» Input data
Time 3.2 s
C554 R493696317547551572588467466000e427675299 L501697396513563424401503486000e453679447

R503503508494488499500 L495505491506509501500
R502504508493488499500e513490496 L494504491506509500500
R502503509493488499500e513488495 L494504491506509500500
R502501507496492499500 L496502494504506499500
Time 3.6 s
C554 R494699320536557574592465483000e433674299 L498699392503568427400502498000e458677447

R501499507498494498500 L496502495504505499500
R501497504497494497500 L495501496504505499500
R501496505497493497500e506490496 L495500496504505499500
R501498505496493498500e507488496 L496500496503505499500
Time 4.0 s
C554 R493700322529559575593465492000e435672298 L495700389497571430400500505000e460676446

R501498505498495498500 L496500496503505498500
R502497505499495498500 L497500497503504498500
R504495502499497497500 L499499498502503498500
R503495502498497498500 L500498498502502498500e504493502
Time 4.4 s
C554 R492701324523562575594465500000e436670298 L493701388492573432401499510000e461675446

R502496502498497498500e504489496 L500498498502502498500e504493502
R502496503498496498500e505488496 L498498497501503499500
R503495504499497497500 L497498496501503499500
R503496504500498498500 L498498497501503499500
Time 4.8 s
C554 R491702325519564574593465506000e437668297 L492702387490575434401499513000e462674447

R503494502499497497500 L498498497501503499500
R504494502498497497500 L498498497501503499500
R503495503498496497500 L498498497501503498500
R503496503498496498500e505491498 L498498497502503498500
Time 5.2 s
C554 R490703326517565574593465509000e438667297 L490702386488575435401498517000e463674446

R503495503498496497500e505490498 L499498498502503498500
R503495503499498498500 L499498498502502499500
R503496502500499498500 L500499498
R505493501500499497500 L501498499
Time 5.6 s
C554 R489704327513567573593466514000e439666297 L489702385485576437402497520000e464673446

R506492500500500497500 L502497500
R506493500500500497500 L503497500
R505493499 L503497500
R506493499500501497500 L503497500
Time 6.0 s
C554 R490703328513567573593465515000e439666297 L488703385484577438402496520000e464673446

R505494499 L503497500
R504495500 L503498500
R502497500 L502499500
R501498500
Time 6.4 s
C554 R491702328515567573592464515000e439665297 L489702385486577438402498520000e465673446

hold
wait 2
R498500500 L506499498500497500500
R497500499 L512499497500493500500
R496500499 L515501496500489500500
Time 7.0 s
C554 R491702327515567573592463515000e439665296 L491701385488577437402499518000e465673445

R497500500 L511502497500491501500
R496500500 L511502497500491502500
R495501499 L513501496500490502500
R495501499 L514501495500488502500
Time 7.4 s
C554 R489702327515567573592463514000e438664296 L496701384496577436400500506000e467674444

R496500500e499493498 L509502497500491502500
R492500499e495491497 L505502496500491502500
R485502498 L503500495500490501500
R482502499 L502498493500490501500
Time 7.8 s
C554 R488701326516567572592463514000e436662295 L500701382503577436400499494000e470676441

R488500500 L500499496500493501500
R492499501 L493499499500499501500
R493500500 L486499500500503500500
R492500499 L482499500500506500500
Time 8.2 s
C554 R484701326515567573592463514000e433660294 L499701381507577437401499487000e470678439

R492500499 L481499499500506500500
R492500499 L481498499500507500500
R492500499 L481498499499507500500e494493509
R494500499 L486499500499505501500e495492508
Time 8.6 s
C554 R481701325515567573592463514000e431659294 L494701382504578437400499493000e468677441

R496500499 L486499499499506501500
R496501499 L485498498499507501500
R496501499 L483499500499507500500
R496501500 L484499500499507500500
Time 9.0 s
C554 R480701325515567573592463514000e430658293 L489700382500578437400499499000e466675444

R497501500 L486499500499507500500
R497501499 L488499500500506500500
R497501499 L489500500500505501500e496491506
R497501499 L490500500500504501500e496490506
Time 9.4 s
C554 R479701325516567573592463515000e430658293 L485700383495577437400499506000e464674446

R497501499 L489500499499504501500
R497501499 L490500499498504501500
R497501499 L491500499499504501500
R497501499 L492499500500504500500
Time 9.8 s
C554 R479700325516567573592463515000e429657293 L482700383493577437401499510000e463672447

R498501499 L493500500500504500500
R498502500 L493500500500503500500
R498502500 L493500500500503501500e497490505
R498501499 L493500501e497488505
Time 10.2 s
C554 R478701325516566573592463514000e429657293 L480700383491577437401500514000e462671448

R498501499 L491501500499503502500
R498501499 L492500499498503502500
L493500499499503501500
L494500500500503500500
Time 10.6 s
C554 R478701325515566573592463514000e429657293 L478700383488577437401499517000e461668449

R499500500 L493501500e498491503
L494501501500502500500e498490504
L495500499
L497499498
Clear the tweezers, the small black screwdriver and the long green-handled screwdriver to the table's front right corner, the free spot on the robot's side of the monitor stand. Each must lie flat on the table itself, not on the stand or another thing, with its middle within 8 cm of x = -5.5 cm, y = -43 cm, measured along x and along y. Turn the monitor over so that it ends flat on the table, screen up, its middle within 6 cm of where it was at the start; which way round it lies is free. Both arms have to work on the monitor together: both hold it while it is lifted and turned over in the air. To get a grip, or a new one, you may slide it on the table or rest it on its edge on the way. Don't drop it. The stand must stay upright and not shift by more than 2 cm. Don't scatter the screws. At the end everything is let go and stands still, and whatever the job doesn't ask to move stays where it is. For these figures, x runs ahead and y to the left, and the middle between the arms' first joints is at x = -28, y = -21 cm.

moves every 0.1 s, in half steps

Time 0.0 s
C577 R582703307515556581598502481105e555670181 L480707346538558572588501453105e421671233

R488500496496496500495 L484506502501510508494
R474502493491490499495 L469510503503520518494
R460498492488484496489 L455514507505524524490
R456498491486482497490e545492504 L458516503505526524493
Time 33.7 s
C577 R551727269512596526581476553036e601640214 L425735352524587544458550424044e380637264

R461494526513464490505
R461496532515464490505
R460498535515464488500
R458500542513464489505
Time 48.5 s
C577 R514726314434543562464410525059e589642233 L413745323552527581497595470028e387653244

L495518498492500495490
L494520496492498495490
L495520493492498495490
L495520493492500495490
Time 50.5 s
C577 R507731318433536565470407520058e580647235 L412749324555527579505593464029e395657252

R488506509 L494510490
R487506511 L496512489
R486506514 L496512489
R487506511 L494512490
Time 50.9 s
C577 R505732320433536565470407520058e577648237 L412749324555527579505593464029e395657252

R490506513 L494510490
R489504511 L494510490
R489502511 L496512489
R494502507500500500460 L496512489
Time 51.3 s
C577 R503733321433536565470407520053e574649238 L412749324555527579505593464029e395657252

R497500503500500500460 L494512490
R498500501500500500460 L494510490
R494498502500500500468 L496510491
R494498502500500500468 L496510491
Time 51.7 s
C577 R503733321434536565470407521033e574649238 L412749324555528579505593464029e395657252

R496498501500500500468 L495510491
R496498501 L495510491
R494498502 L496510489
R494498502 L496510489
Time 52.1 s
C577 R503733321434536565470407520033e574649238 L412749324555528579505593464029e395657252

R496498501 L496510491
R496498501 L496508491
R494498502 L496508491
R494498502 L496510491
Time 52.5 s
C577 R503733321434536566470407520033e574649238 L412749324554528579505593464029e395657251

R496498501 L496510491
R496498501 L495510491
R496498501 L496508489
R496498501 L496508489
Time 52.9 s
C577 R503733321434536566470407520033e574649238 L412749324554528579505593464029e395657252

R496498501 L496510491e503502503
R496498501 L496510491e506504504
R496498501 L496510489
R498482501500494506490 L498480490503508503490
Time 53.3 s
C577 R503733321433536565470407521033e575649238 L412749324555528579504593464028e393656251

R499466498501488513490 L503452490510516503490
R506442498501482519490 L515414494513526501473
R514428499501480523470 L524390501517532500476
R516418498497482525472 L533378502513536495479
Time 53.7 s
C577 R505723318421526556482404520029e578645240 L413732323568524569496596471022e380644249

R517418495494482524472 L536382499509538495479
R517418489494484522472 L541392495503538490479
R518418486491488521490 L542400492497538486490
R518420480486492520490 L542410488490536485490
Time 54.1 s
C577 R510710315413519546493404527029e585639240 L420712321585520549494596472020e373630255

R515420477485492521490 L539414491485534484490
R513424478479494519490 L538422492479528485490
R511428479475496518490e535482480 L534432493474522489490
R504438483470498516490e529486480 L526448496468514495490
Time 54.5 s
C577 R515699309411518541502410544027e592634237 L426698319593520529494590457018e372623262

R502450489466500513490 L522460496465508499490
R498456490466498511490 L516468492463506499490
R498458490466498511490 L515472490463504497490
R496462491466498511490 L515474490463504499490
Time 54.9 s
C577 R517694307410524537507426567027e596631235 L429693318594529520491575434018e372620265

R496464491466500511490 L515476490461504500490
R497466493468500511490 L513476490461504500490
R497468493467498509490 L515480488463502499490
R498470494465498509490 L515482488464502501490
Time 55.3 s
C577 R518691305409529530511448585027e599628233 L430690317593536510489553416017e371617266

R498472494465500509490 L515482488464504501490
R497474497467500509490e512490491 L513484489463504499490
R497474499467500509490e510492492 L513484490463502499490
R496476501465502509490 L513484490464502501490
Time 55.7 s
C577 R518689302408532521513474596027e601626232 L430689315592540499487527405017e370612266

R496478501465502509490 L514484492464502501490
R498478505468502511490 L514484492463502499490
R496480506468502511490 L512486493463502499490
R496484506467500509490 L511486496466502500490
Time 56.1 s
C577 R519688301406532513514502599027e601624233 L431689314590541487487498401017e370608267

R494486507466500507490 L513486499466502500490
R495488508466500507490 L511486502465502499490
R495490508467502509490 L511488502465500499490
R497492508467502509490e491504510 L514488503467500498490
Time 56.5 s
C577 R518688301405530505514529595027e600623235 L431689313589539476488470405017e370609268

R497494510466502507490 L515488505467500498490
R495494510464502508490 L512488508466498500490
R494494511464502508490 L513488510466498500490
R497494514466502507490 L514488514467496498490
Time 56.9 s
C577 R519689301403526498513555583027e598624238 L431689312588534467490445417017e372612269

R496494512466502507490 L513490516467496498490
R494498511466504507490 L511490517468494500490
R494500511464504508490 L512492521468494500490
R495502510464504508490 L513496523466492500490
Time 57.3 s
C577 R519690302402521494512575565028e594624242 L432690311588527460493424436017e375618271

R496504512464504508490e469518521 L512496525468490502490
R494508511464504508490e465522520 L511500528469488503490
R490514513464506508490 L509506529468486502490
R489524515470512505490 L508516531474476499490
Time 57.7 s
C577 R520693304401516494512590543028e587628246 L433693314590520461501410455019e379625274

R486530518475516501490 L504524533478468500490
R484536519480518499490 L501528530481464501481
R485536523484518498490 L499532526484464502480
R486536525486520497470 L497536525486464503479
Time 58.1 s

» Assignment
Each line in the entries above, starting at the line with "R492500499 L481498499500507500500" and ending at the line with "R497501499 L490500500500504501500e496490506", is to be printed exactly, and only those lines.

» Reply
R492500499 L481498499500507500500
R492500499 L481498499499507500500e494493509
R494500499 L486499500499505501500e495492508
Time 8.6 s
C554 R481701325515567573592463514000e431659294 L494701382504578437400499493000e468677441

R496500499 L486499499499506501500
R496501499 L485498498499507501500
R496501499 L483499500499507500500
R496501500 L484499500499507500500
Time 9.0 s
C554 R480701325515567573592463514000e430658293 L489700382500578437400499499000e466675444

R497501500 L486499500499507500500
R497501499 L488499500500506500500
R497501499 L489500500500505501500e496491506
R497501499 L490500500500504501500e496490506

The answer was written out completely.